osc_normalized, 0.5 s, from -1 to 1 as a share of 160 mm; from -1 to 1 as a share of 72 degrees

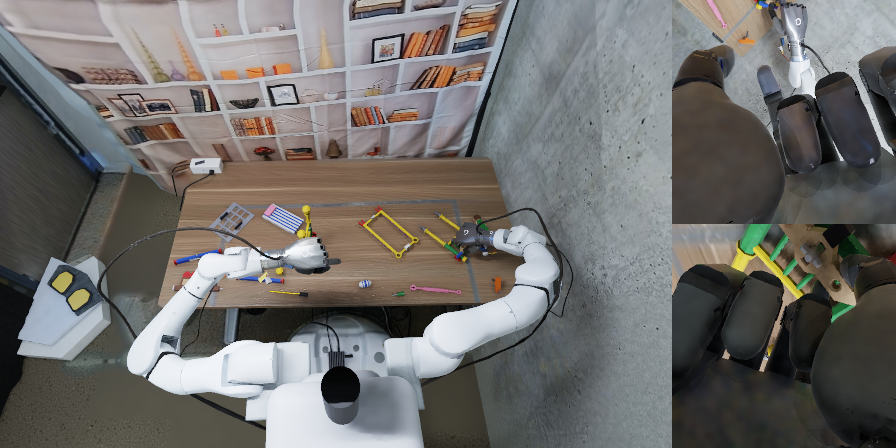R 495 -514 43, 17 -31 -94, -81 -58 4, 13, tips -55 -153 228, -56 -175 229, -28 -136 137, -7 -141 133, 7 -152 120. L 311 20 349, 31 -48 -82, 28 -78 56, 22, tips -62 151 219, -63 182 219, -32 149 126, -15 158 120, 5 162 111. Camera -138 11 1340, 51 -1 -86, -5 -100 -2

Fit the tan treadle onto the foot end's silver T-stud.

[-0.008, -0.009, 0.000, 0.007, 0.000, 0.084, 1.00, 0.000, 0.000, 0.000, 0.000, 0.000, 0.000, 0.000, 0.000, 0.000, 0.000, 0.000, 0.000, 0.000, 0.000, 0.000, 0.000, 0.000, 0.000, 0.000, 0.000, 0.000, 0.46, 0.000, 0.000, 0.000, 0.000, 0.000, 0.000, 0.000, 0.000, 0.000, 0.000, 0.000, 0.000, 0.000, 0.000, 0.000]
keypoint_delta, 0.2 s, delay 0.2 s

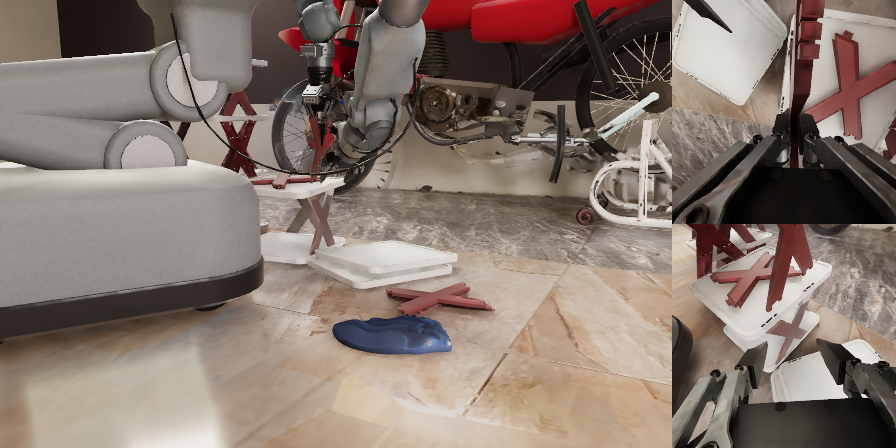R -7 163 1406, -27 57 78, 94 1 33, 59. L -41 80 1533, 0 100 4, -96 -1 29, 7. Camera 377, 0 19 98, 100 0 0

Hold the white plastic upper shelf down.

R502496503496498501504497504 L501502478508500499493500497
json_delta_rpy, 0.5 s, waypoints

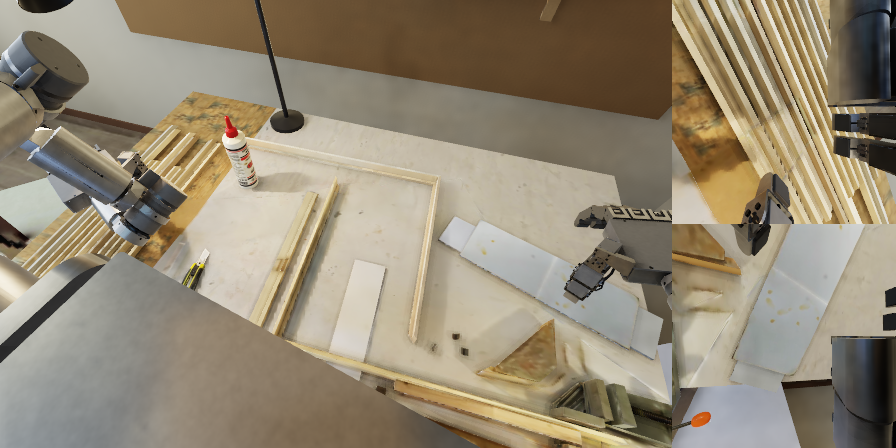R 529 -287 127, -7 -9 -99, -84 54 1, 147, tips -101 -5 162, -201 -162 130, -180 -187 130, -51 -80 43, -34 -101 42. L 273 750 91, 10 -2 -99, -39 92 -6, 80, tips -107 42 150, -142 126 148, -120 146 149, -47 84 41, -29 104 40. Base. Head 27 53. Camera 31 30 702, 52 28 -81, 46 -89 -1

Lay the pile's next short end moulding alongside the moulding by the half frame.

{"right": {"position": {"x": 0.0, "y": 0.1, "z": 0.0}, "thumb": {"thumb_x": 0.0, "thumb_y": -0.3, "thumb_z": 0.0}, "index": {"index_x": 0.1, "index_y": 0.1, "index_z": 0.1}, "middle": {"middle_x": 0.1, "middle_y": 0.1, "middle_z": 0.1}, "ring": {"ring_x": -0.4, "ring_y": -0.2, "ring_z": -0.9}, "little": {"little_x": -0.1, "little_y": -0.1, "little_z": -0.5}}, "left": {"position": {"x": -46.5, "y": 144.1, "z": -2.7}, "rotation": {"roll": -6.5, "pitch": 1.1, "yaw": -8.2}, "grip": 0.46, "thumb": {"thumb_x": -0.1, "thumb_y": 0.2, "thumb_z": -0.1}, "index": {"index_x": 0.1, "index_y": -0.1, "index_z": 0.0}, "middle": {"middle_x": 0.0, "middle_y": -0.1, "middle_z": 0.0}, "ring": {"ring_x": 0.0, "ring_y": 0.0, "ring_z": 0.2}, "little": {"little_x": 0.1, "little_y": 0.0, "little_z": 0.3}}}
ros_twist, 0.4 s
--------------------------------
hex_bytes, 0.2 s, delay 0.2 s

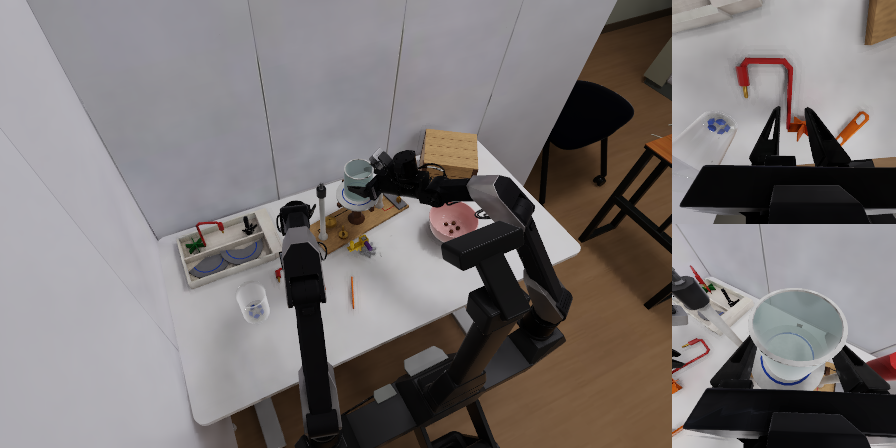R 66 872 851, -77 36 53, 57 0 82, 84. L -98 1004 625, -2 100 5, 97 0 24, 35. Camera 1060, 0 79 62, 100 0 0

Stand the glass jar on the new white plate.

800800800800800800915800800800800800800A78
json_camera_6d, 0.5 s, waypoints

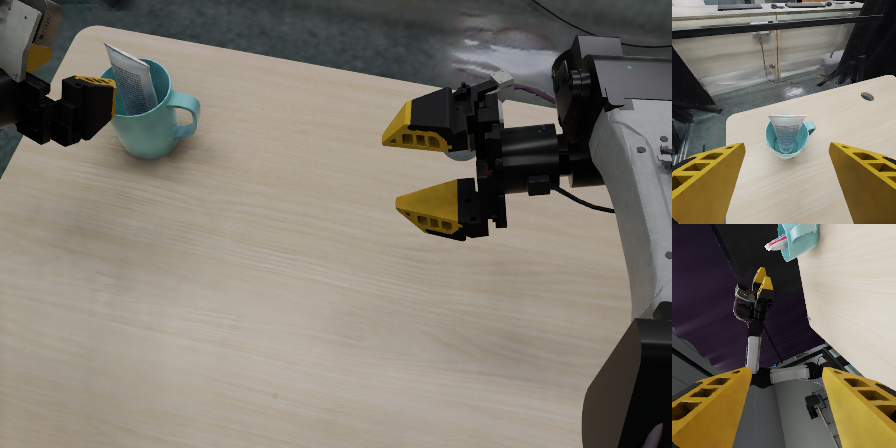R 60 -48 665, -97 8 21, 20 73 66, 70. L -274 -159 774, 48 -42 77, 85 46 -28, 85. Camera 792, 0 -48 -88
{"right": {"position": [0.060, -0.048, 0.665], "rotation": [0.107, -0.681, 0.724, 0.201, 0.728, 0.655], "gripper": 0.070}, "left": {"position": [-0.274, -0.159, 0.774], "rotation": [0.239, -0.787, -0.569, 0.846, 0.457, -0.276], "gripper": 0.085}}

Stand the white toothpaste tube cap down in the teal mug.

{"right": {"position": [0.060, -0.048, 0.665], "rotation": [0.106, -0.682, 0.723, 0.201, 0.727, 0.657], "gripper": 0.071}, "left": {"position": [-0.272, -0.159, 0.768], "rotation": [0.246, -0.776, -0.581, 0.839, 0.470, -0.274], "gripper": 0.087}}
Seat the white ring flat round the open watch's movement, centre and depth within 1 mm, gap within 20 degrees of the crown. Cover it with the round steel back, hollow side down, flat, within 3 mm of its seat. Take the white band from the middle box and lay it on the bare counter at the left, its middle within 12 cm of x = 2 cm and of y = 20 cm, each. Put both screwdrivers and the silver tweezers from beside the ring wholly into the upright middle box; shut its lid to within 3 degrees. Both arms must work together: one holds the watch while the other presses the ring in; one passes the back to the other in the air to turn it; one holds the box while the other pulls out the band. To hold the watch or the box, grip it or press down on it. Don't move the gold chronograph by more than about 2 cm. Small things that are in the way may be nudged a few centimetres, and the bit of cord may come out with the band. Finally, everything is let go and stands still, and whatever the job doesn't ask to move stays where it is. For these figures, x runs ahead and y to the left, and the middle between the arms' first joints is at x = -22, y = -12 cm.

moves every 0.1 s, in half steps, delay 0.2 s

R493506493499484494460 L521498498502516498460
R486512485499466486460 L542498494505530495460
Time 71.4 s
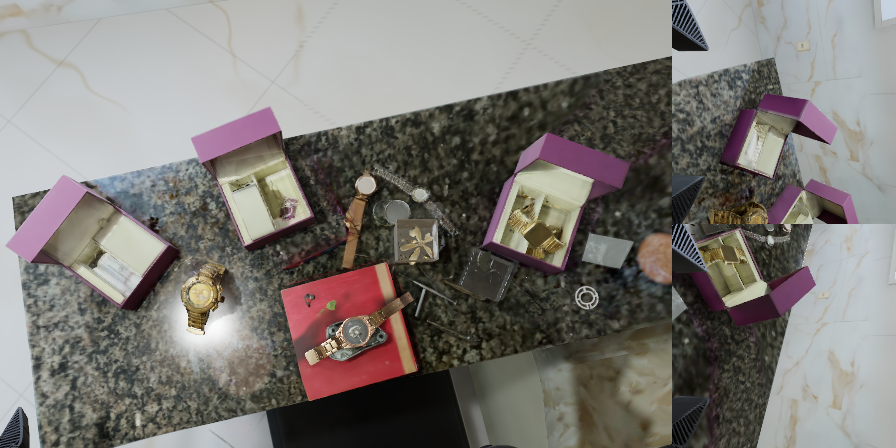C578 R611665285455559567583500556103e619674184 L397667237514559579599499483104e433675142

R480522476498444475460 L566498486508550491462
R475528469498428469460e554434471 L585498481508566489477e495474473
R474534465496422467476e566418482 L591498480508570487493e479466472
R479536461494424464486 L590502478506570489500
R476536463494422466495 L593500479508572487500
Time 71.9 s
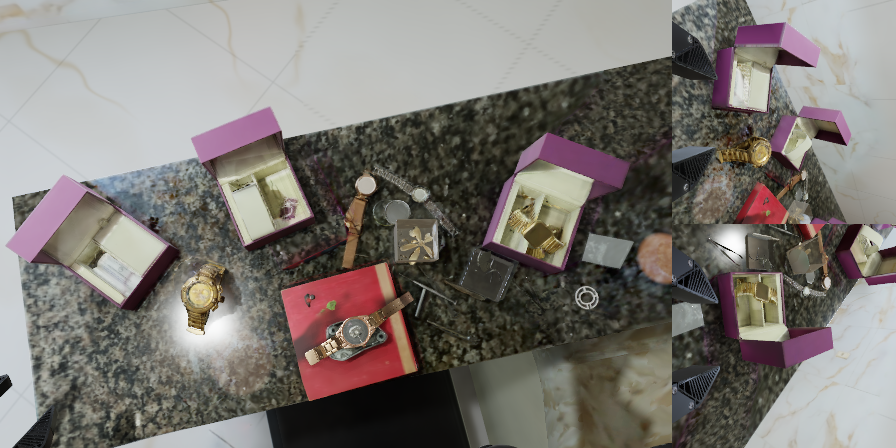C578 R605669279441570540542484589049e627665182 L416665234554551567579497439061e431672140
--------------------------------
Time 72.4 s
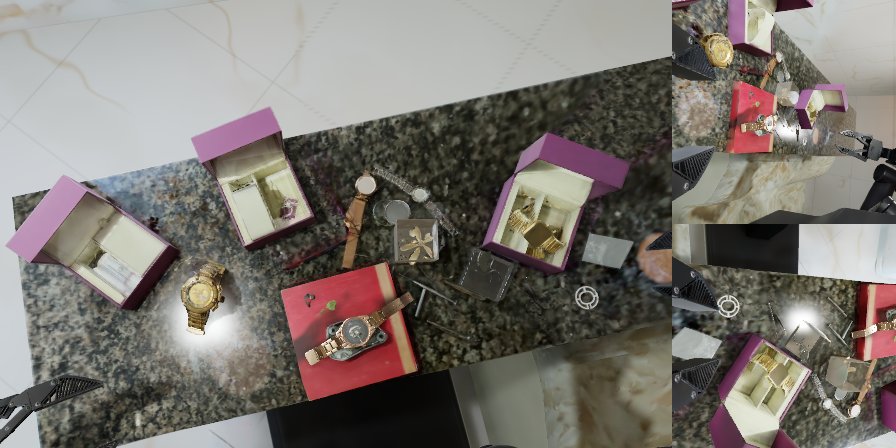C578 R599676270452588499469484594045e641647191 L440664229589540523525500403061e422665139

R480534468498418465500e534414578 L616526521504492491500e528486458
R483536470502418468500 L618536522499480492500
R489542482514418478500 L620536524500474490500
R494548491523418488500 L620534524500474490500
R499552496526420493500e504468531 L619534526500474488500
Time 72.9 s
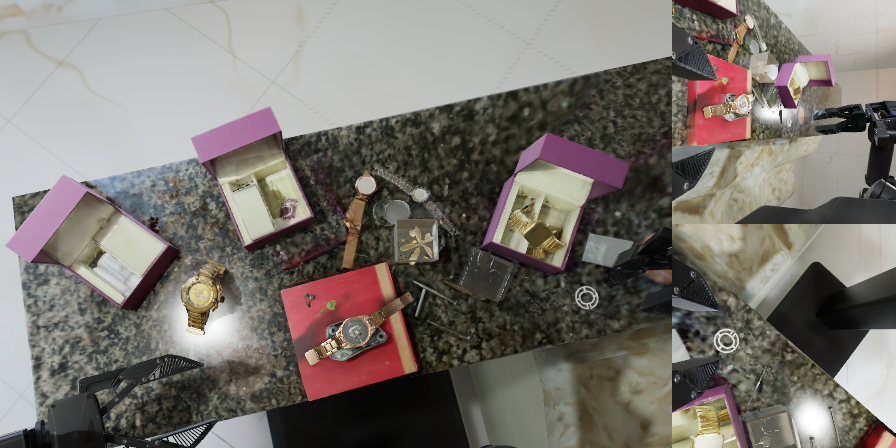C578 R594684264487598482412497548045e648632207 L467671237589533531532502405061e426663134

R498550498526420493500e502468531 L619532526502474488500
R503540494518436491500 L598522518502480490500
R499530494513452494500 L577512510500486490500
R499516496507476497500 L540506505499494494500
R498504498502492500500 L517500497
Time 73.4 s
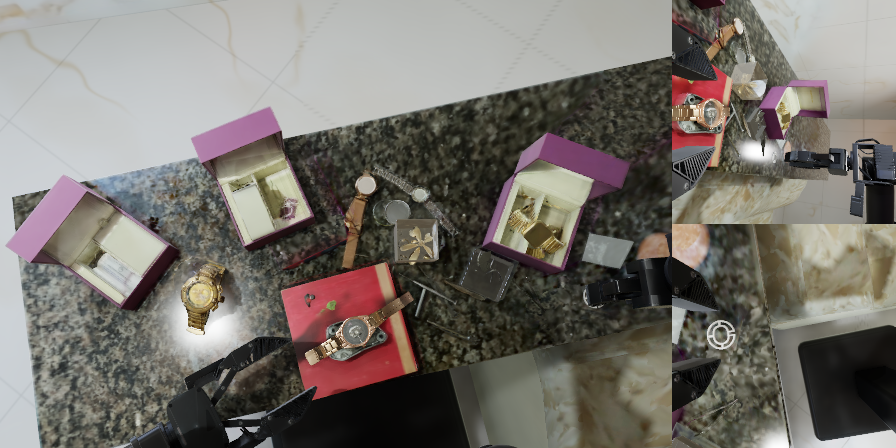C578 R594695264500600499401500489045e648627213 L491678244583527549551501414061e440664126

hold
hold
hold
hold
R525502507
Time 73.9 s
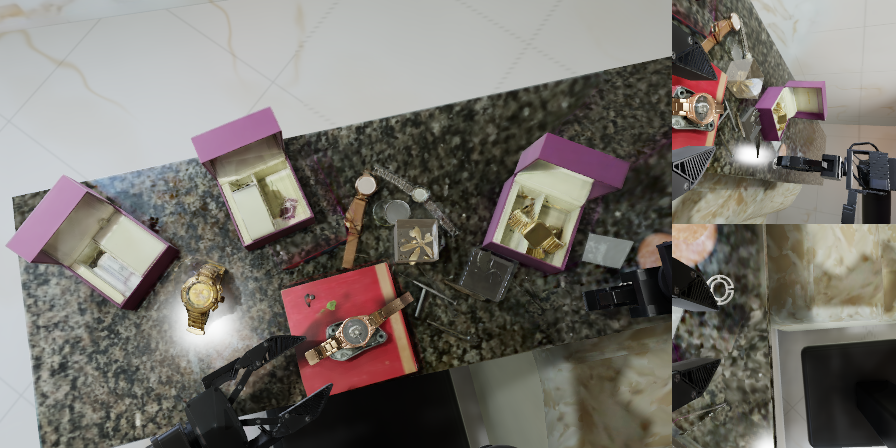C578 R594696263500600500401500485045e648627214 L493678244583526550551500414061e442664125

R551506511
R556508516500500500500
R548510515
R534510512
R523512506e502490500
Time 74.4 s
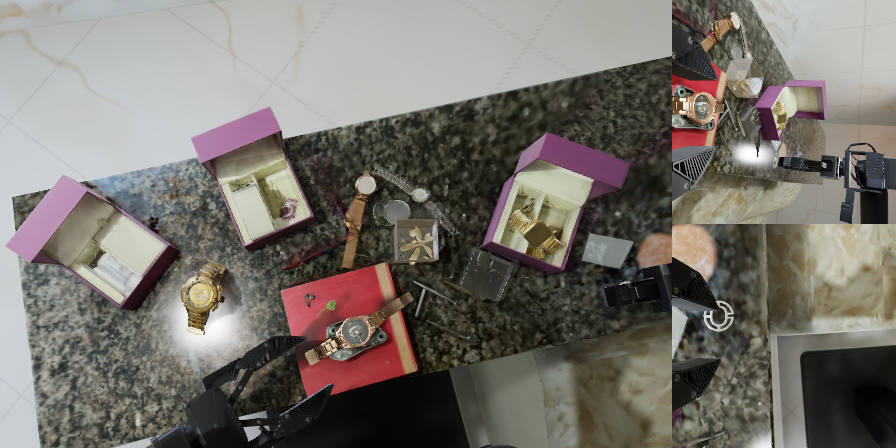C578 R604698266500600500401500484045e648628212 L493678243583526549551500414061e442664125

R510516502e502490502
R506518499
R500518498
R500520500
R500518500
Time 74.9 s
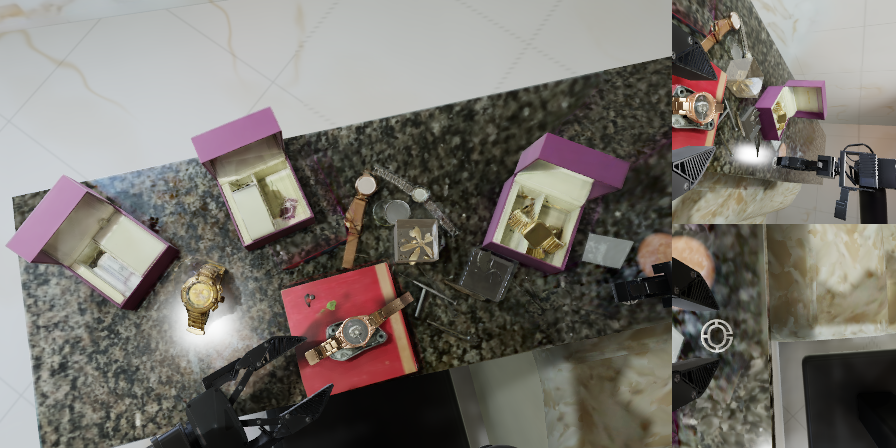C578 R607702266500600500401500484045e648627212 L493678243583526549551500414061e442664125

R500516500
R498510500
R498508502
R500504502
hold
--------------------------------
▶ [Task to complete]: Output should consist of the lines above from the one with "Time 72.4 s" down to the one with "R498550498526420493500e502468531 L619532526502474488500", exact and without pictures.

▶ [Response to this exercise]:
Time 72.4 s
C578 R599676270452588499469484594045e641647191 L440664229589540523525500403061e422665139

R480534468498418465500e534414578 L616526521504492491500e528486458
R483536470502418468500 L618536522499480492500
R489542482514418478500 L620536524500474490500
R494548491523418488500 L620534524500474490500
R499552496526420493500e504468531 L619534526500474488500
Time 72.9 s
C578 R594684264487598482412497548045e648632207 L467671237589533531532502405061e426663134

R498550498526420493500e502468531 L619532526502474488500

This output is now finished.